Meloni scende in campo per il Sì. Bufera su Bartolozzi: “Togliamo di mezzo le toghe”
La premier lancia un video-appello sul referendum. Opposizioni all’attacco dopo le frasi della capo di Gabinetto di Nordio
Nel giorno in cui Giorgia Meloni decide di intervenire direttamente nella campagna referendaria, una nuova polemica scuote il fronte politico. A innescarla sono le parole di Giusy Bartolozzi, capo di Gabinetto del ministro della Giustizia Carlo Nordio, che durante un incontro avrebbe dichiarato: “Votate Sì e ci leviamo di mezzo la magistratura, è un plotone di esecuzione”. Un’espressione che ha immediatamente acceso la reazione delle opposizioni, già critiche verso l’impianto della riforma.
La premier, intanto, pubblica sui social un video di tredici minuti in cui invita a sostenere il Sì: “Votare Sì per una giustizia più libera”, afferma, rivendicando la necessità di un cambiamento strutturale. Un intervento che il leader del Movimento 5 Stelle, Giuseppe Conte, giudica una forzatura: “Sta politicizzando il referendum”, dichiara al Forum ANSA, aggiungendo che “il disegno della riforma è lo stesso della P2” e accusando Meloni e Nordio di incoerenza.
A difendere la consultazione intervengono i presidenti dei Comitati per il Sì, Giuseppe Petrelli e Franco Zanon: “No a una campagna basata sulla paura.
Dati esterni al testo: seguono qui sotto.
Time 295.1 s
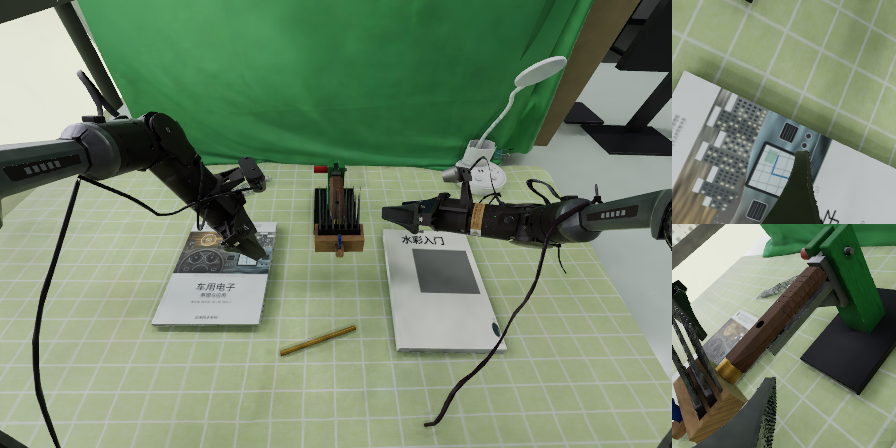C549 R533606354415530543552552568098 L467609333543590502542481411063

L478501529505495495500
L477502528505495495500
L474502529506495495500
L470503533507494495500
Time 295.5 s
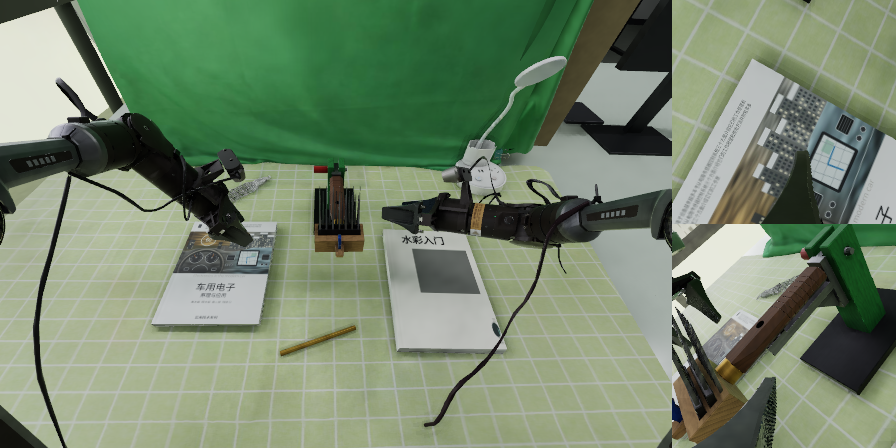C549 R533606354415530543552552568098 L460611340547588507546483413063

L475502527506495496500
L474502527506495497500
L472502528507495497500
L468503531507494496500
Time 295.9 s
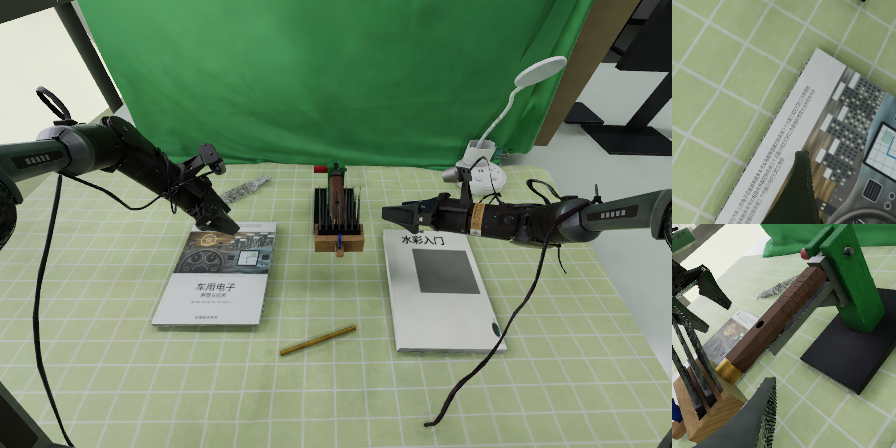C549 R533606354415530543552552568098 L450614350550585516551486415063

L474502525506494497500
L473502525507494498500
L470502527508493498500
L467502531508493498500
Con la riforma i cittadini conquistano più diritti”, sostengono, respingendo le critiche e rivendicando la natura garantista del progetto.
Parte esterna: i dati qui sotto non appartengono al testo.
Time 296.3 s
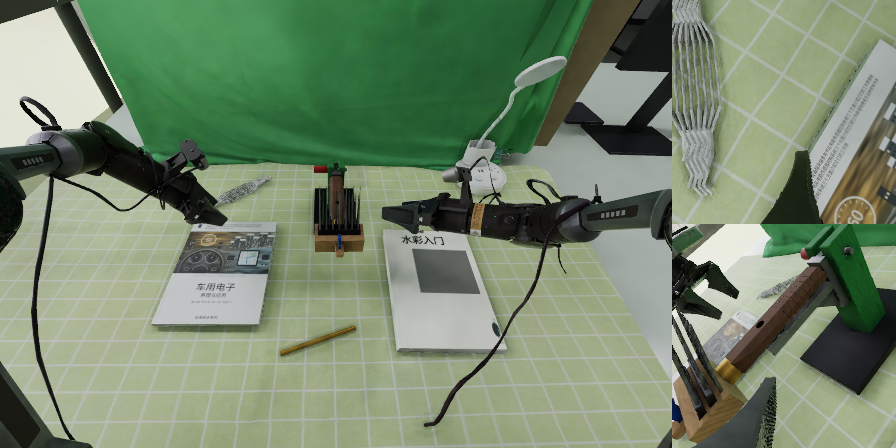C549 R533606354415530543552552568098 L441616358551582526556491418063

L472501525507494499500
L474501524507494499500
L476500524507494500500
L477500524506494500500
Sul fronte istituzionale, la giornata è segnata anche dalla celebrazione al Quirinale della Giornata delle donne. Il Presidente della Repubblica ricorda i progressi compiuti, ma invita a non abbassare la guardia: “La Repubblica ha dato molto alle donne e le donne hanno dato molto alla Repubblica, ma l’equilibrio uomo-donna non è ancora pari”. Un monito che risuona mentre il dibattito politico continua a infiammarsi.